Principle of the MLS method

The acoustic parameters of a linear system (such as a room) can be obtained through the impulse response h(t) between a source and a receiver. To obtain this response, an infinite number of different excitations have been used, such as the explosion of an air balloon, a gunshot, a firecracker… but the fidelity or repeatability of these methods may not be adequate.

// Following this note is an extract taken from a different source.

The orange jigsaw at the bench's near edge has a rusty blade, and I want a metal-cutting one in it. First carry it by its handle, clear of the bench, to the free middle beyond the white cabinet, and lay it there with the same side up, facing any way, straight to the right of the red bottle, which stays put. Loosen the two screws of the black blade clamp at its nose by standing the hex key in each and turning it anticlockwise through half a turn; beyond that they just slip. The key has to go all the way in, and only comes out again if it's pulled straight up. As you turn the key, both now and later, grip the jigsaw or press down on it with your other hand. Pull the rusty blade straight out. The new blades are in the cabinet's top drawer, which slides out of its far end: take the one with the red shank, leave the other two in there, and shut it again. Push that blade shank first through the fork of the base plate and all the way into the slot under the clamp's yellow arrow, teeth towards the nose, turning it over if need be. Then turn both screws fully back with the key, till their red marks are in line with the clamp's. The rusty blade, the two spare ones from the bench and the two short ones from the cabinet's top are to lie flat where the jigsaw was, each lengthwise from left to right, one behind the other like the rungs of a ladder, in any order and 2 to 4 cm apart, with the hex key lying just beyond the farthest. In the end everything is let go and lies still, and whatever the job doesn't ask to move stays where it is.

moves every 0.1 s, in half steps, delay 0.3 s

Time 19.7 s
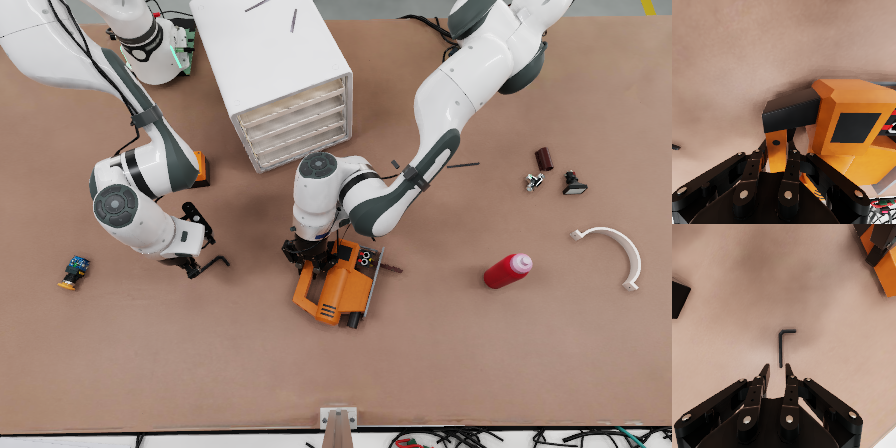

The MLS (Maximum Length Sequence) method is based on the cross-correlation between an input excitation x(k) and an output signal y(k) through a linear system, where the excitation is a periodic pseudorandom signal represented in the form binary with 1 and -1. The cross correlation can be written as the following convolution:

Rxy(k) = Rxx(k) * h(k)

One of the main features of this method is the autocorrelation of the input signal, which is essentially a pulse (dirac delta). Therefore it can be considered that Rxx(k) ≈ δ(k). From this approximation it can be deduced that:

Rxy(k) ≈ δ(k) * h(k) = h(k)

Thus, if we calculate the cross-correlation between the MLS signal and the system output, we can obtain the impulse response of our linear system (such as our control room). Since x(k) is a known signal, using the fast Hadamard transform (FHT), we can quickly and efficiently calculate the impulse response of the system in question.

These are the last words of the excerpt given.